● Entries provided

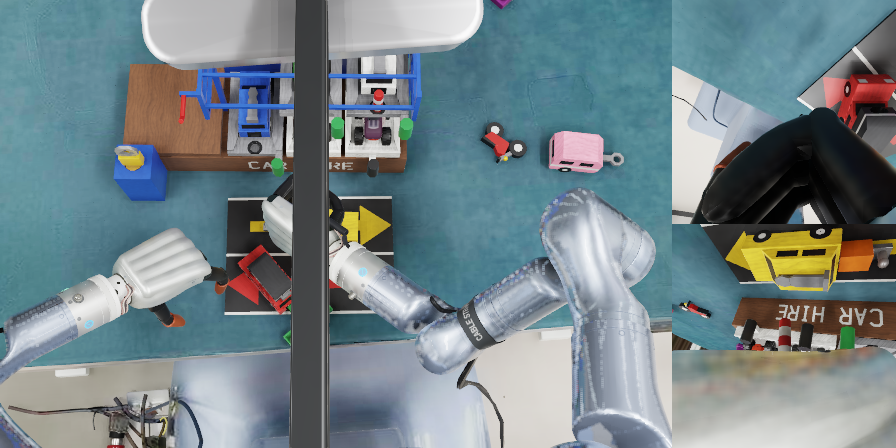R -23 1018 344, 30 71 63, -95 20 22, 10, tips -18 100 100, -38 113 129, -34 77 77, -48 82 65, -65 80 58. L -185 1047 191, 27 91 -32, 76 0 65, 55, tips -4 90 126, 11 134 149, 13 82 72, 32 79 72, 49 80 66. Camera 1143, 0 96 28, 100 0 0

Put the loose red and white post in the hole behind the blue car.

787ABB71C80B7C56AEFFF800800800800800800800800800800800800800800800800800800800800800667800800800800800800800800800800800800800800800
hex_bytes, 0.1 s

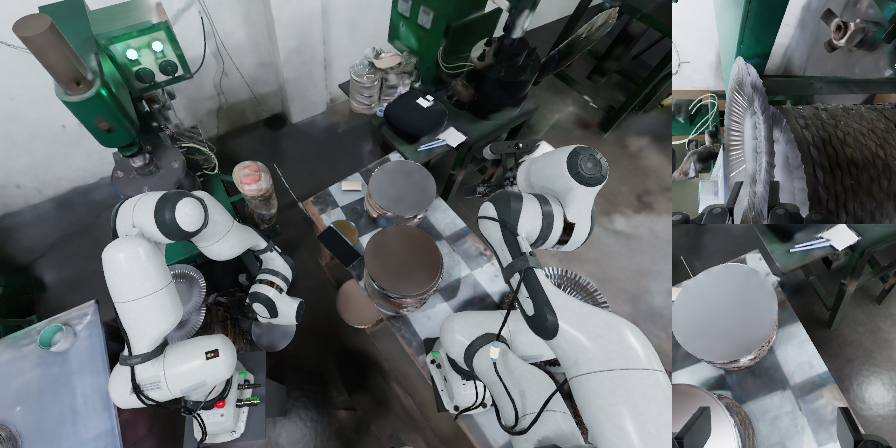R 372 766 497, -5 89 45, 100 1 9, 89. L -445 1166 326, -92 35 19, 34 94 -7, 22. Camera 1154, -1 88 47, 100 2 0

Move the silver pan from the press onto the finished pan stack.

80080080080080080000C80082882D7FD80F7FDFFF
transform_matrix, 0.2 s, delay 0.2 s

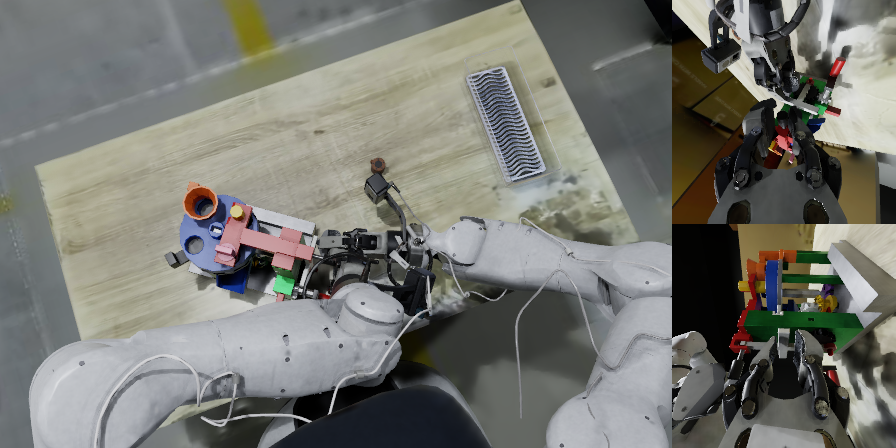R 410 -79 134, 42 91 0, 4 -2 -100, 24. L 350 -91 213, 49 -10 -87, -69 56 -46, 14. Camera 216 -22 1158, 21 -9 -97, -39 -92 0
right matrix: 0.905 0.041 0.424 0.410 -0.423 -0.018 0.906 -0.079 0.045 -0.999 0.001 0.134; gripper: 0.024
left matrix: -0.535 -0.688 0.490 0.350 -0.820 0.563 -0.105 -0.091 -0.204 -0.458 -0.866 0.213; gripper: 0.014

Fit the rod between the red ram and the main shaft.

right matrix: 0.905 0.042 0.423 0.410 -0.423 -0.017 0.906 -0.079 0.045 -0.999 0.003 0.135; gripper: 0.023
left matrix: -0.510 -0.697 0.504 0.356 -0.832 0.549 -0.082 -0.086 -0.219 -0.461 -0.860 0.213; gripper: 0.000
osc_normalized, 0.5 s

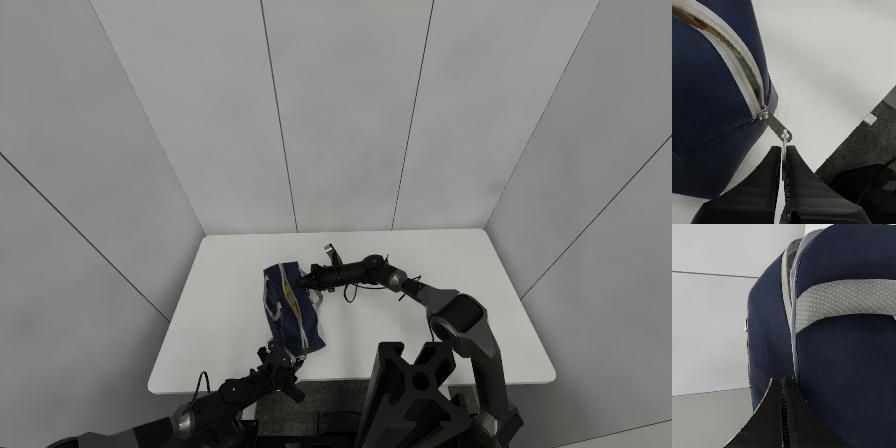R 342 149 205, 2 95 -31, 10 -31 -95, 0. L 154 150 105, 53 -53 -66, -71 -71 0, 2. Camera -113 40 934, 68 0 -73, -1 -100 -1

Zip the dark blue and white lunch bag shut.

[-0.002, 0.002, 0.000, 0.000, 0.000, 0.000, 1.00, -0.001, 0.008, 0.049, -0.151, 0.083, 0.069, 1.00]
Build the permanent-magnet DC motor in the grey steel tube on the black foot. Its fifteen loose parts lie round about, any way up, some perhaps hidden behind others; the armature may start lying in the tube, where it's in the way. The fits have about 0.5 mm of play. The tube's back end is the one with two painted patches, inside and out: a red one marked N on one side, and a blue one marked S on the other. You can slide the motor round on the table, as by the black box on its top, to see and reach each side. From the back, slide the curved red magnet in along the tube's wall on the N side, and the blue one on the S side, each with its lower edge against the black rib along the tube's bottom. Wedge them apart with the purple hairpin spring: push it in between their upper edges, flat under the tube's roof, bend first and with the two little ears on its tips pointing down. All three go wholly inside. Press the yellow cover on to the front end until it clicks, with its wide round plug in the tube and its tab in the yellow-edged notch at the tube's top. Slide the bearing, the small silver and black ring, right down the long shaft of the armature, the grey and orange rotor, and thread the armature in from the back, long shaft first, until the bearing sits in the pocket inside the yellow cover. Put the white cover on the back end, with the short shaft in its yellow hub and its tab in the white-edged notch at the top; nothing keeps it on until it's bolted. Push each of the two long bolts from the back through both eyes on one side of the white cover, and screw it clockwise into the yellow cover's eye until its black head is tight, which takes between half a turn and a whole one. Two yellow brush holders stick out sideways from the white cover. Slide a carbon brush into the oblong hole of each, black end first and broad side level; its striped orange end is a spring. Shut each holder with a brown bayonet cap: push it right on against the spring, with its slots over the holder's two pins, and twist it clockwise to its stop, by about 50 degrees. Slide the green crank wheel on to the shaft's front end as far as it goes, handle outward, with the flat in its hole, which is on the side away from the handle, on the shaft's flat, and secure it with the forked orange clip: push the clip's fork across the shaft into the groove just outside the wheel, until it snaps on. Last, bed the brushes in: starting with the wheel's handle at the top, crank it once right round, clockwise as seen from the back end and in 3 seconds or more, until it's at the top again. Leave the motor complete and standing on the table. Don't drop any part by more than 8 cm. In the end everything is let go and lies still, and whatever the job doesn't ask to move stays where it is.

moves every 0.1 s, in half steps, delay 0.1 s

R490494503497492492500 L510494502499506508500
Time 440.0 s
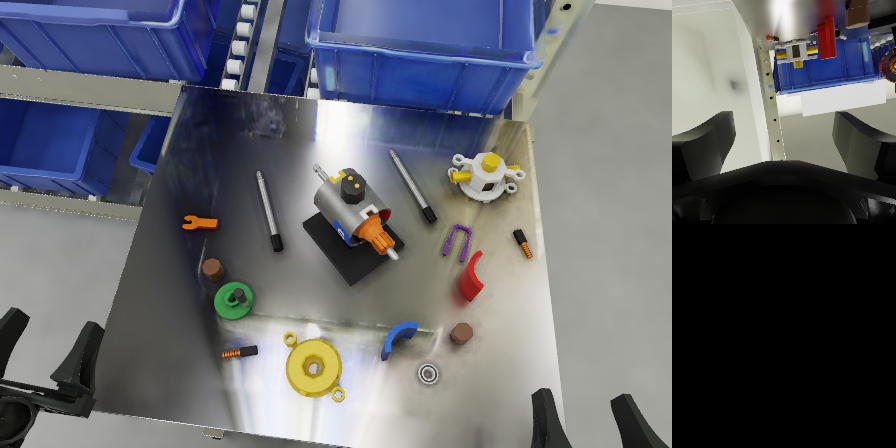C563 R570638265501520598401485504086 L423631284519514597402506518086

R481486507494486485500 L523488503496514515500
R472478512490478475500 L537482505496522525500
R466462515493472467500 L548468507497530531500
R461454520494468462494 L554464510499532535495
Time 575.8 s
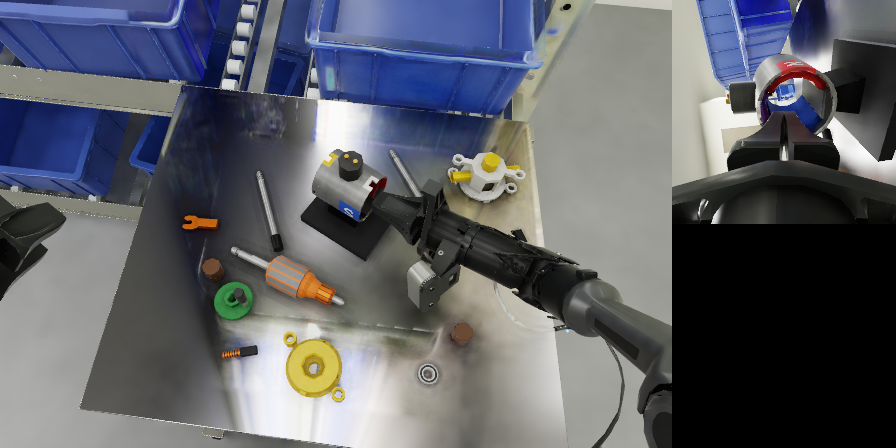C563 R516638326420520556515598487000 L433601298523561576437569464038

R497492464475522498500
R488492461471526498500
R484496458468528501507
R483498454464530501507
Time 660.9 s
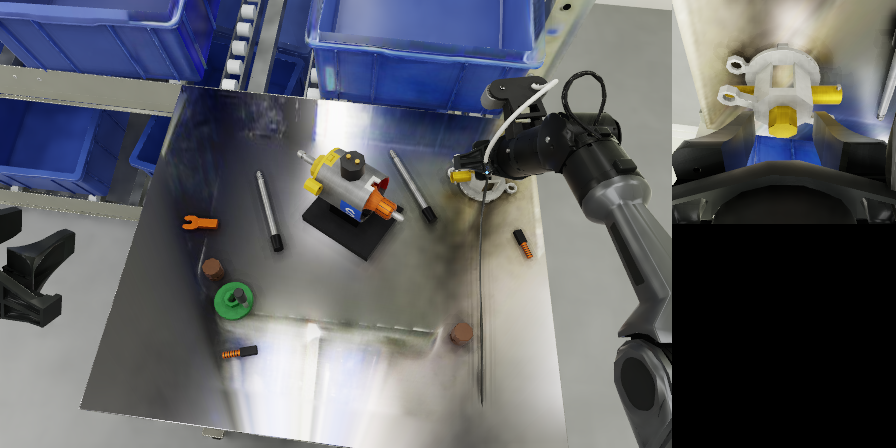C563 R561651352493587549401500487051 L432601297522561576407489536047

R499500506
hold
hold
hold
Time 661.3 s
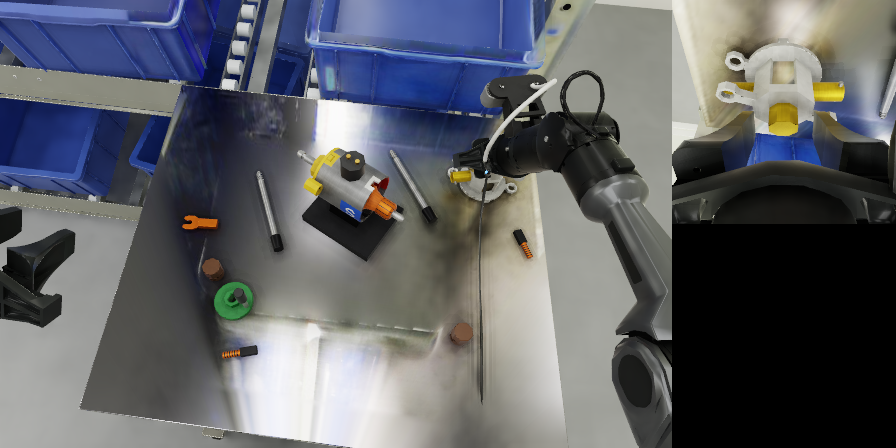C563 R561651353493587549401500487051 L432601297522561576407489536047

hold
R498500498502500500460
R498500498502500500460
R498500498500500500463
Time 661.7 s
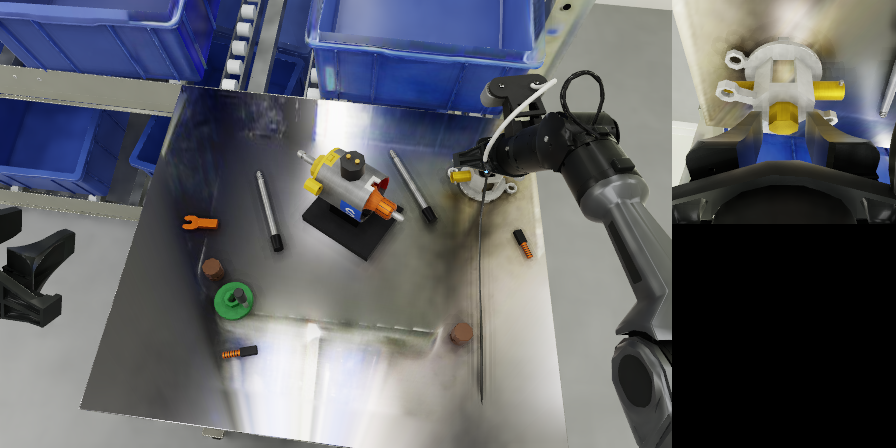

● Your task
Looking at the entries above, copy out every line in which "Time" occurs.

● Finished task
Time 440.0 s
Time 575.8 s
Time 660.9 s
Time 661.3 s
Time 661.7 s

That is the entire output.